O dividend yield do IFIX permanece acima da taxa da NTN-B 2035, embora o prêmio tenha diminuído em relação à média histórica. Ainda assim, a renda gerada pelos FIIs segue competitiva frente aos títulos públicos, especialmente para investidores com foco em fluxo de caixa.

Composição da carteira privilegia renda e previsibilidade

A carteira mantém concentração em ativos Financeiros, que representam 42,5% da alocação total. Em seguida aparecem os fundos Híbridos, com 17,5%, Logística, com 12,5%, Fundos de Fundos e Escritórios, ambos com 10%, além de Shoppings, com 7,5%.

O dividend yield estimado da carteira para 2026 é de 11,7%, reforçando o posicionamento voltado à geração de renda em um ambiente macroeconômico mais desafiador.

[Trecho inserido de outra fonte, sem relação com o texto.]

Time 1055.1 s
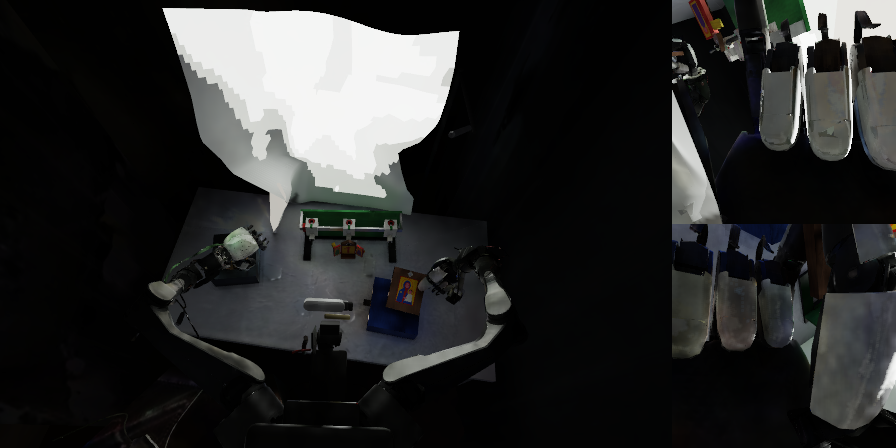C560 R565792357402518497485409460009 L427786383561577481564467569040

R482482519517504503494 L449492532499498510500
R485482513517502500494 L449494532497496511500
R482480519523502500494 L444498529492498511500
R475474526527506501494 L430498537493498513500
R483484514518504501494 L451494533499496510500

Destaques recentes de performance

Entre os fundos que mais contribuíram positivamente para o desempenho recente estão Kinea Rendimentos Imobiliários, TRX Real Estate e Guardian Real Estate. A combinação de contratos atípicos, boa qualidade de crédito e gestão ativa explica o papel desses fundos na resiliência da carteira.